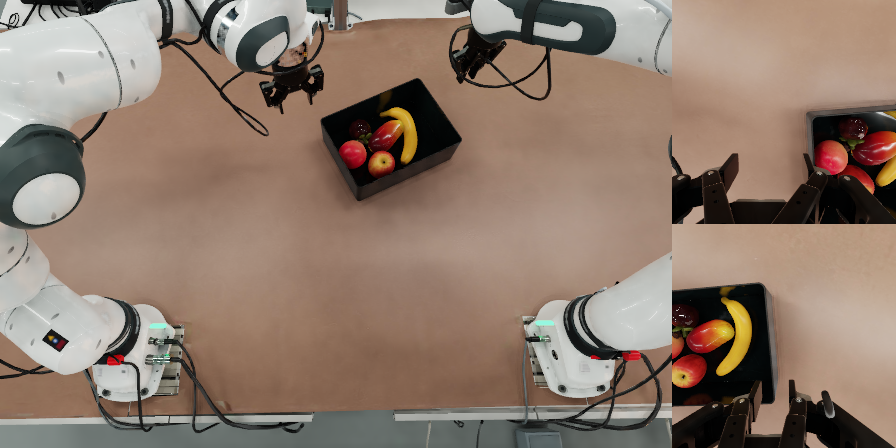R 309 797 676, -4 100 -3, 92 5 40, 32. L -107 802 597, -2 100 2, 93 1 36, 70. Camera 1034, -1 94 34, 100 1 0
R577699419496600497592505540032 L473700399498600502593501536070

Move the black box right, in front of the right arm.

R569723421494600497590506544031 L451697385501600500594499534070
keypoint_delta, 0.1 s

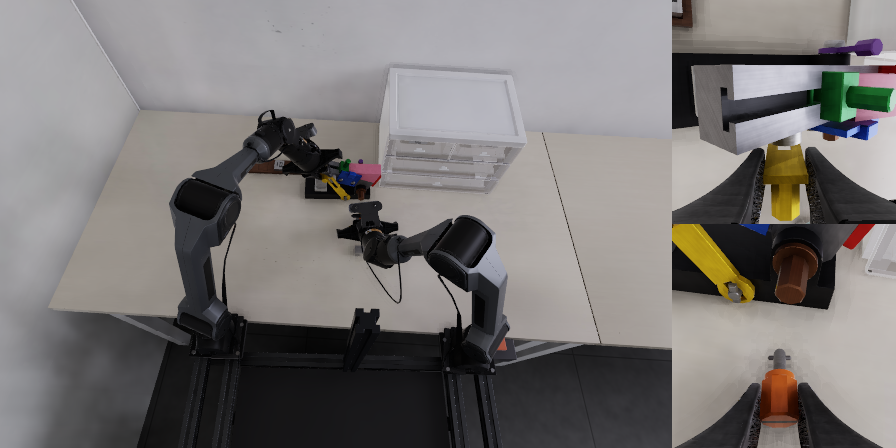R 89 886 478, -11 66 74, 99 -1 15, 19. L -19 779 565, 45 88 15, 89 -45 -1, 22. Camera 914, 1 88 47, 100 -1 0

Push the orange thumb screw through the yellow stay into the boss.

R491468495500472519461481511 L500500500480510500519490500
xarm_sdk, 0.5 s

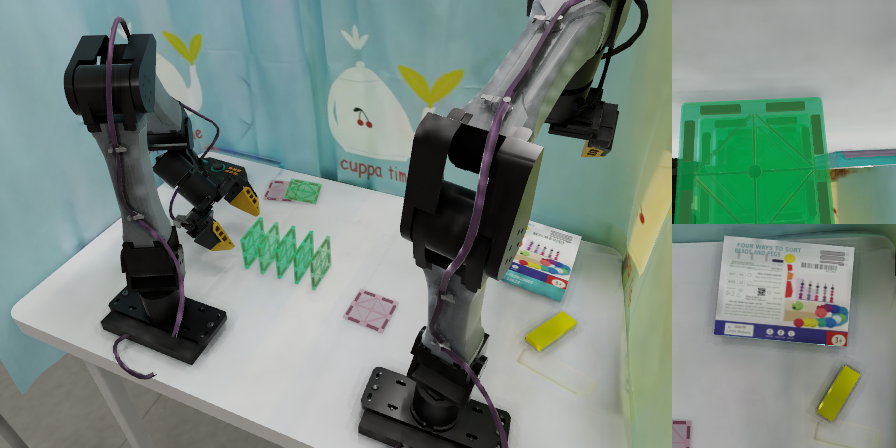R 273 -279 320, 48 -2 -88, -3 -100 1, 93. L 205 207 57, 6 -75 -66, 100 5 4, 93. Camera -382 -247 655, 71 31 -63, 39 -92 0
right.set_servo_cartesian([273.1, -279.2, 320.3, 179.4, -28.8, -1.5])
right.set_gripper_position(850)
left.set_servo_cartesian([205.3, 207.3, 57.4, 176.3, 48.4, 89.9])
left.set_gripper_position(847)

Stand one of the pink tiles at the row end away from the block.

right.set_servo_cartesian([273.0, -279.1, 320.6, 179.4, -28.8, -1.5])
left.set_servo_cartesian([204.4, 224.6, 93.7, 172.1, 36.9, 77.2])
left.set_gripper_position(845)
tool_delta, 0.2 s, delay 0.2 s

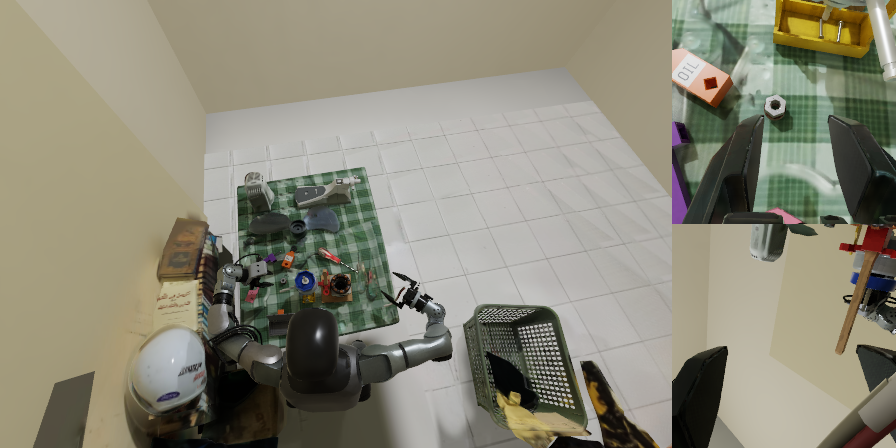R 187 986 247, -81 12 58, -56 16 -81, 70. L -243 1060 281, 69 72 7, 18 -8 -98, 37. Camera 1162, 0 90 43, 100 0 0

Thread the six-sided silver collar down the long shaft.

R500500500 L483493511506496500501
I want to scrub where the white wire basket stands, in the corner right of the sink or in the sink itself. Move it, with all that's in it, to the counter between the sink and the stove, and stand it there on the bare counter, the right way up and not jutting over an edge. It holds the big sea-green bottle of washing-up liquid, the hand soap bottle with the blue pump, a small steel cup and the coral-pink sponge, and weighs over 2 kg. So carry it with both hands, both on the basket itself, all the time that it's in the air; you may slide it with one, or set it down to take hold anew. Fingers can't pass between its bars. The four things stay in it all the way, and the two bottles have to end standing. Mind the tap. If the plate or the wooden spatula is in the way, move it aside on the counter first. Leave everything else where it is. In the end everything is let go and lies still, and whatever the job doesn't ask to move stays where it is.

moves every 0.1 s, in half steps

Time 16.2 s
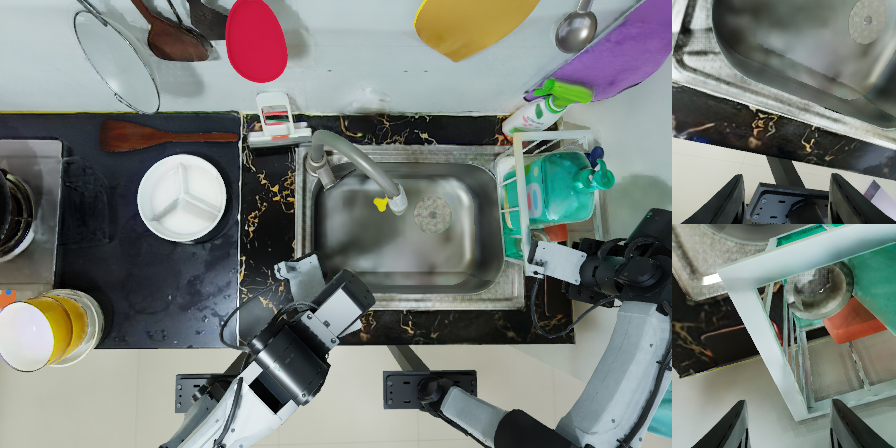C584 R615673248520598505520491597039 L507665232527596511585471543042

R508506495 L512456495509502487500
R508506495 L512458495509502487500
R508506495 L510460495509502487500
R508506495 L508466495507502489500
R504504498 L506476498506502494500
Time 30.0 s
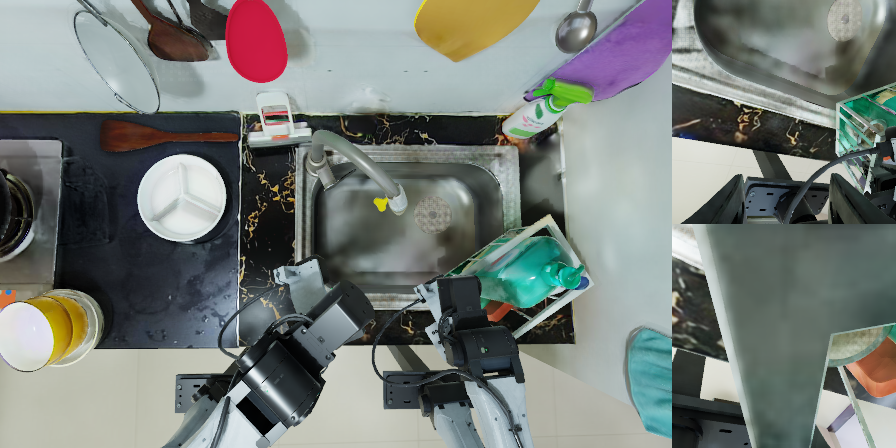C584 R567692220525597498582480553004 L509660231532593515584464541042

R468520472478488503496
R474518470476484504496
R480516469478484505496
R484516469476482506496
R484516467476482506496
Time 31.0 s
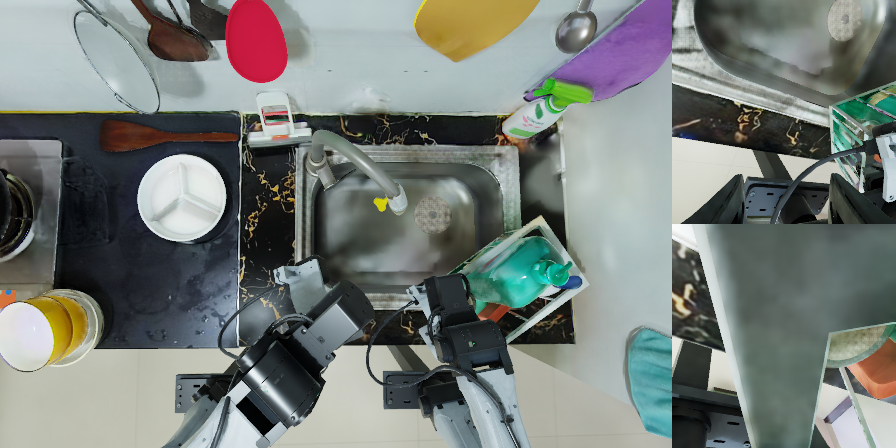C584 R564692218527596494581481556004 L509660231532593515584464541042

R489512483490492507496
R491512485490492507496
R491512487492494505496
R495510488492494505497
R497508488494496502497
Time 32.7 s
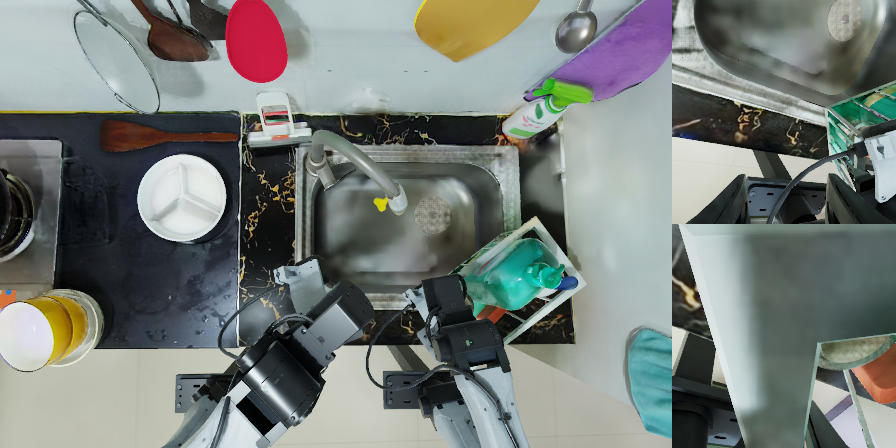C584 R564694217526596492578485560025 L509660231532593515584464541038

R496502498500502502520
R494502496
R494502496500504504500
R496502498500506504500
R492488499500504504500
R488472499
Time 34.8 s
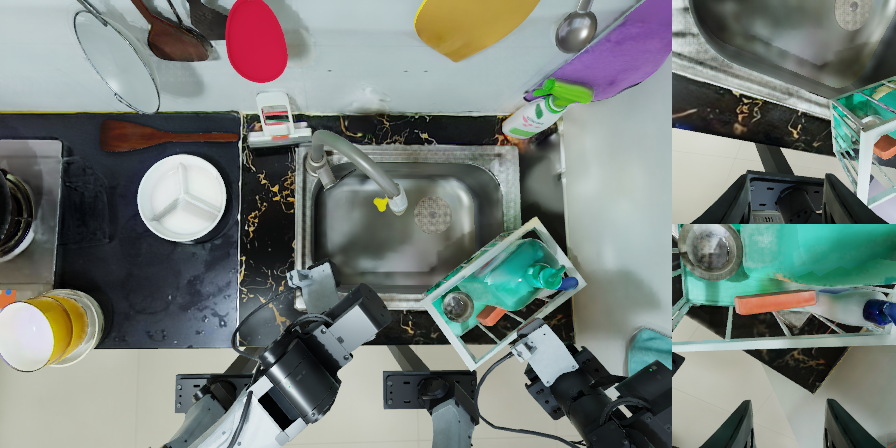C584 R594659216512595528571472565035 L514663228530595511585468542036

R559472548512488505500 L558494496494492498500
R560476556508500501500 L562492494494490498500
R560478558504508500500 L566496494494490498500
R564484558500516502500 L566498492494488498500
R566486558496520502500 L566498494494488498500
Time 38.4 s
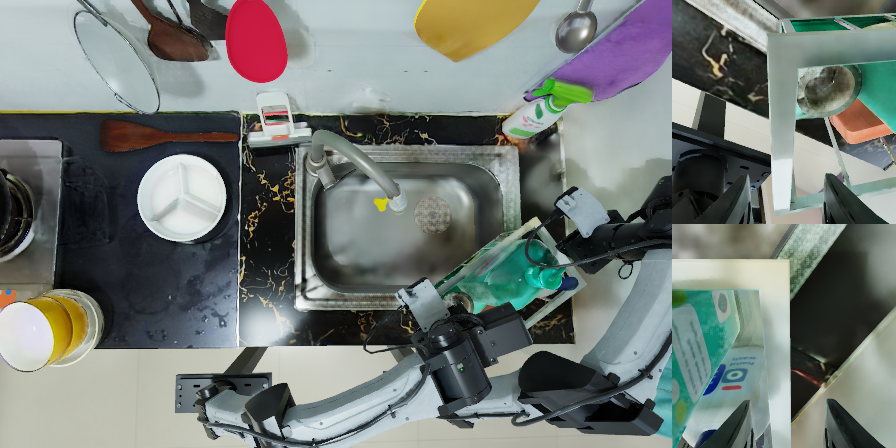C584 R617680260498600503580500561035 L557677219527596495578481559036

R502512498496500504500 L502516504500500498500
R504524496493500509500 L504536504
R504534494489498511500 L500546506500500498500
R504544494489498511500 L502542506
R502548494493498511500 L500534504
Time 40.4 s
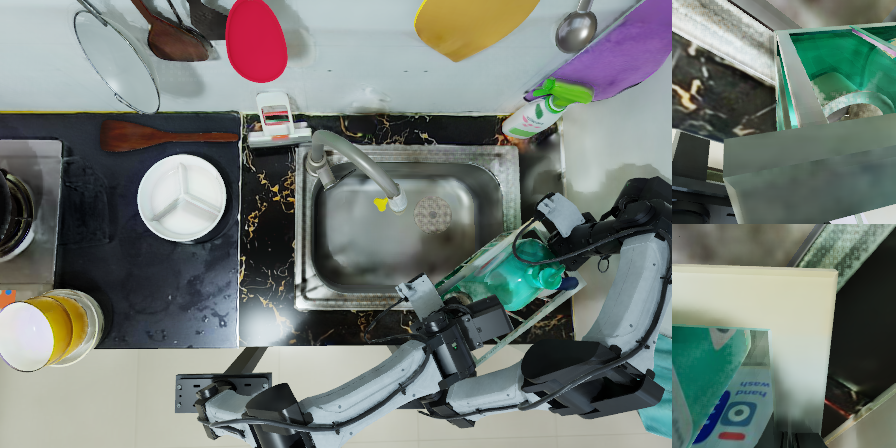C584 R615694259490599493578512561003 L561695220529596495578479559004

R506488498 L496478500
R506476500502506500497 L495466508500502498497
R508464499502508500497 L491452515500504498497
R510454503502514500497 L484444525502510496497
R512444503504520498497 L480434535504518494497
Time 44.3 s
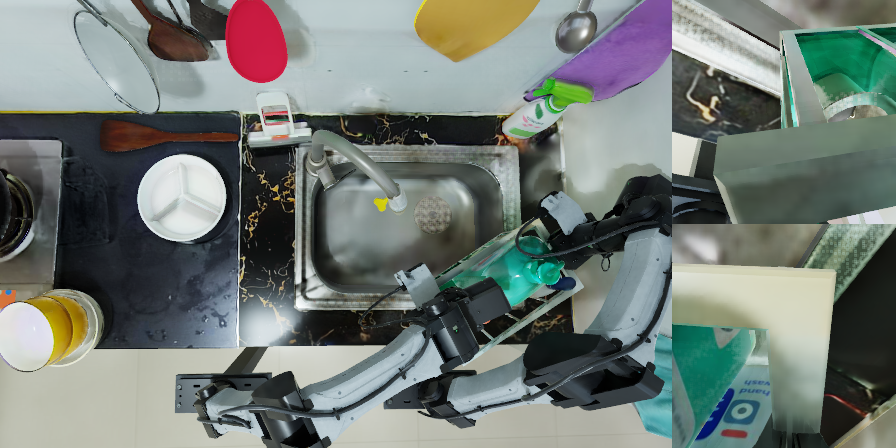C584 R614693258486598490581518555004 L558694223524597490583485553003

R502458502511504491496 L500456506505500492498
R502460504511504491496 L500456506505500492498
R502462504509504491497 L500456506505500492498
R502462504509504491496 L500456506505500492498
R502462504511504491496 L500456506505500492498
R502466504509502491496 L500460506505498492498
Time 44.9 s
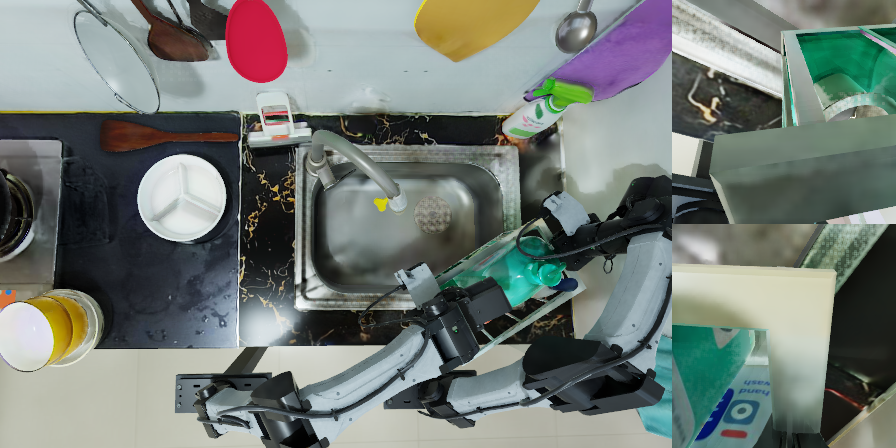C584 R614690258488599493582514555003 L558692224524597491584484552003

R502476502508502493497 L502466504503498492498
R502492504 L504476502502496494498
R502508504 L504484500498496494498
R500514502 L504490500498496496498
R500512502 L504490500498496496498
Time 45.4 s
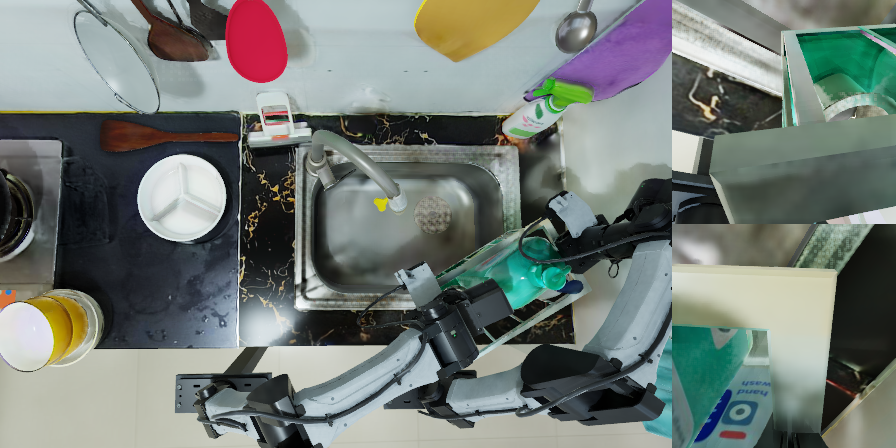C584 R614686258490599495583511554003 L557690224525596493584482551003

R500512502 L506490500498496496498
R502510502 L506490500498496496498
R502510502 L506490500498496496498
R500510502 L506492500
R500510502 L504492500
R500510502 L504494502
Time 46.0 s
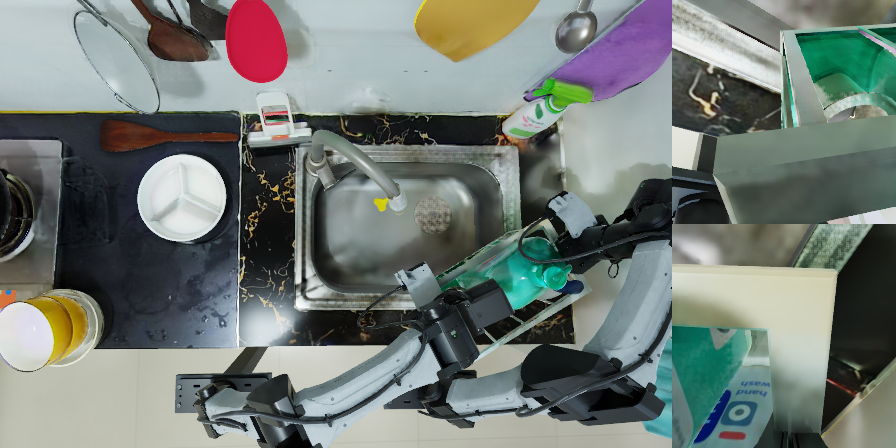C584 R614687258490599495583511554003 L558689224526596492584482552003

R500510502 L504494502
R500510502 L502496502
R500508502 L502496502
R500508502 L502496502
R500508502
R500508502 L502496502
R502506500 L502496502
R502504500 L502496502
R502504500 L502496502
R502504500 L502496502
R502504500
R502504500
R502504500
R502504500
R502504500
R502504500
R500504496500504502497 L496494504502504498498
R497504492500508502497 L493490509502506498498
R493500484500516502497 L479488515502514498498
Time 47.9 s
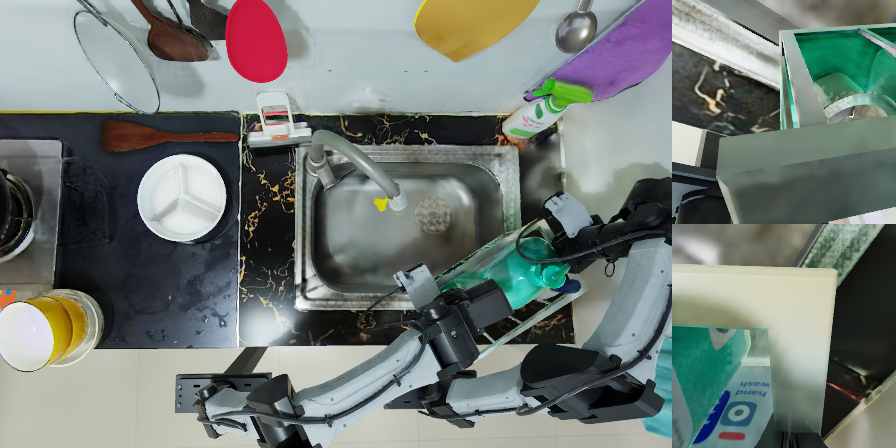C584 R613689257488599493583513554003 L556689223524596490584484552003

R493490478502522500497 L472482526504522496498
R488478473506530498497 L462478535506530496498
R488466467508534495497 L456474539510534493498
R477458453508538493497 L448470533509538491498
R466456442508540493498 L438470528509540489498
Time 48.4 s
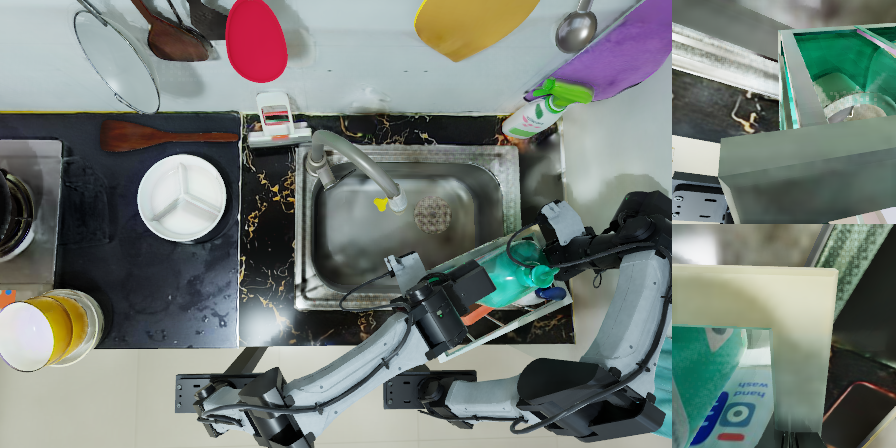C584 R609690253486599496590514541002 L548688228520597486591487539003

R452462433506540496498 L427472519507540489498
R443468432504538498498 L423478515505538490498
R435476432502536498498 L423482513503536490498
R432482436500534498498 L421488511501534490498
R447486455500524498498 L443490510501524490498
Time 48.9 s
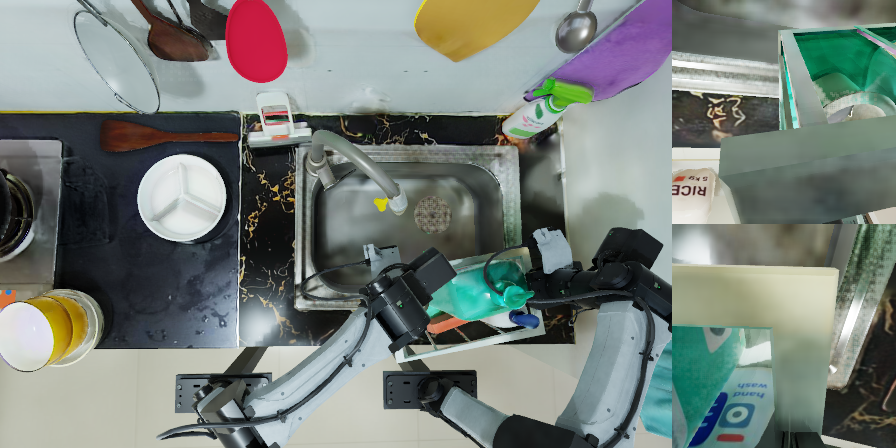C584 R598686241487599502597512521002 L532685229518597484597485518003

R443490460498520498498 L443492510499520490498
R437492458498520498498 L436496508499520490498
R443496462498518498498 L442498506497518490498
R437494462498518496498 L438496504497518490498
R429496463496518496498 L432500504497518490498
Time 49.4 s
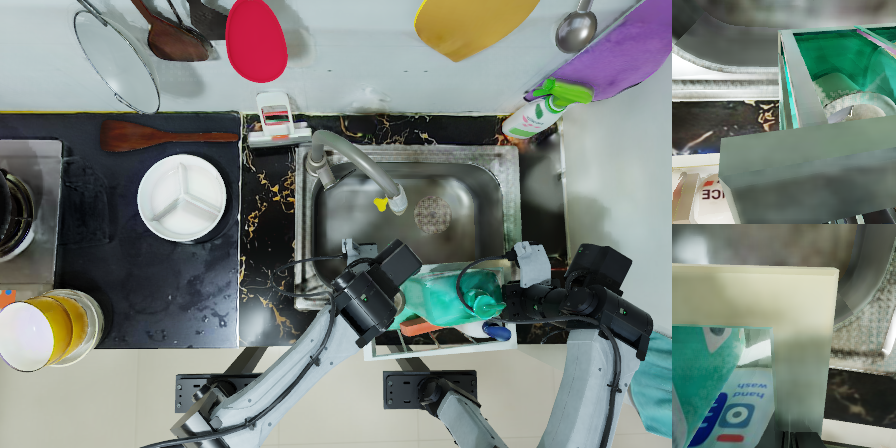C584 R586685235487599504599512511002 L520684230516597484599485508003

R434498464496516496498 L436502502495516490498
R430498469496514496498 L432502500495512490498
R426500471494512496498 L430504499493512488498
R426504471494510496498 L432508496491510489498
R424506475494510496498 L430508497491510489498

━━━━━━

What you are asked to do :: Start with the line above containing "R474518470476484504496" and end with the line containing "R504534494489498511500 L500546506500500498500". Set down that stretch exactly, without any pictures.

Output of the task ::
R474518470476484504496
R480516469478484505496
R484516469476482506496
R484516467476482506496
Time 31.0 s
C584 R564692218527596494581481556004 L509660231532593515584464541042

R489512483490492507496
R491512485490492507496
R491512487492494505496
R495510488492494505497
R497508488494496502497
Time 32.7 s
C584 R564694217526596492578485560025 L509660231532593515584464541038

R496502498500502502520
R494502496
R494502496500504504500
R496502498500506504500
R492488499500504504500
R488472499
Time 34.8 s
C584 R594659216512595528571472565035 L514663228530595511585468542036

R559472548512488505500 L558494496494492498500
R560476556508500501500 L562492494494490498500
R560478558504508500500 L566496494494490498500
R564484558500516502500 L566498492494488498500
R566486558496520502500 L566498494494488498500
Time 38.4 s
C584 R617680260498600503580500561035 L557677219527596495578481559036

R502512498496500504500 L502516504500500498500
R504524496493500509500 L504536504
R504534494489498511500 L500546506500500498500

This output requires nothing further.